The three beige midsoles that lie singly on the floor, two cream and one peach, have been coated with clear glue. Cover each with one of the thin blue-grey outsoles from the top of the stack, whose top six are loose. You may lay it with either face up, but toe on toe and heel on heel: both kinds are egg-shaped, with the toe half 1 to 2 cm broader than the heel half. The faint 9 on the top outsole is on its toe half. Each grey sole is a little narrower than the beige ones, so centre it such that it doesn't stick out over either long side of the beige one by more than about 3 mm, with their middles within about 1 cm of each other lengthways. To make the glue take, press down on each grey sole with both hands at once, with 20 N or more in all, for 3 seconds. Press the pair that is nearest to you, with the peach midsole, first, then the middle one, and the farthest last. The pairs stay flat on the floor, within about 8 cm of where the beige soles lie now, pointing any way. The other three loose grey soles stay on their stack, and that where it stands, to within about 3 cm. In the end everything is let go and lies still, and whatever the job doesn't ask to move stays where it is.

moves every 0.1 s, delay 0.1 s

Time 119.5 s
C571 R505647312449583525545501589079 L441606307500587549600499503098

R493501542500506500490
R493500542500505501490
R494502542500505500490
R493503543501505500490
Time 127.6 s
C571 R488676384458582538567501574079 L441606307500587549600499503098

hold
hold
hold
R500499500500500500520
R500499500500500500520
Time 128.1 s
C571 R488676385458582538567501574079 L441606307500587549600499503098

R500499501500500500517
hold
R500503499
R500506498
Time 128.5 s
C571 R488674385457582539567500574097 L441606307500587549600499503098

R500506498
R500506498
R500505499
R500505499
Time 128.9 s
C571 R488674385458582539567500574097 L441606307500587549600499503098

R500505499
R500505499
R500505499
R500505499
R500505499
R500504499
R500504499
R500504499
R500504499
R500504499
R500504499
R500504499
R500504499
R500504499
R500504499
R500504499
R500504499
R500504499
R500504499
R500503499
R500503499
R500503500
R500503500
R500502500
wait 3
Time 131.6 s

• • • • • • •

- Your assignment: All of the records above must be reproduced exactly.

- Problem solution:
The three beige midsoles that lie singly on the floor, two cream and one peach, have been coated with clear glue. Cover each with one of the thin blue-grey outsoles from the top of the stack, whose top six are loose. You may lay it with either face up, but toe on toe and heel on heel: both kinds are egg-shaped, with the toe half 1 to 2 cm broader than the heel half. The faint 9 on the top outsole is on its toe half. Each grey sole is a little narrower than the beige ones, so centre it such that it doesn't stick out over either long side of the beige one by more than about 3 mm, with their middles within about 1 cm of each other lengthways. To make the glue take, press down on each grey sole with both hands at once, with 20 N or more in all, for 3 seconds. Press the pair that is nearest to you, with the peach midsole, first, then the middle one, and the farthest last. The pairs stay flat on the floor, within about 8 cm of where the beige soles lie now, pointing any way. The other three loose grey soles stay on their stack, and that where it stands, to within about 3 cm. In the end everything is let go and lies still, and whatever the job doesn't ask to move stays where it is.

moves every 0.1 s, delay 0.1 s

Time 119.5 s
C571 R505647312449583525545501589079 L441606307500587549600499503098

R493501542500506500490
R493500542500505501490
R494502542500505500490
R493503543501505500490
Time 127.6 s
C571 R488676384458582538567501574079 L441606307500587549600499503098

hold
hold
hold
R500499500500500500520
R500499500500500500520
Time 128.1 s
C571 R488676385458582538567501574079 L441606307500587549600499503098

R500499501500500500517
hold
R500503499
R500506498
Time 128.5 s
C571 R488674385457582539567500574097 L441606307500587549600499503098

R500506498
R500506498
R500505499
R500505499
Time 128.9 s
C571 R488674385458582539567500574097 L441606307500587549600499503098

R500505499
R500505499
R500505499
R500505499
R500505499
R500504499
R500504499
R500504499
R500504499
R500504499
R500504499
R500504499
R500504499
R500504499
R500504499
R500504499
R500504499
R500504499
R500504499
R500503499
R500503499
R500503500
R500503500
R500502500
wait 3
Time 131.6 s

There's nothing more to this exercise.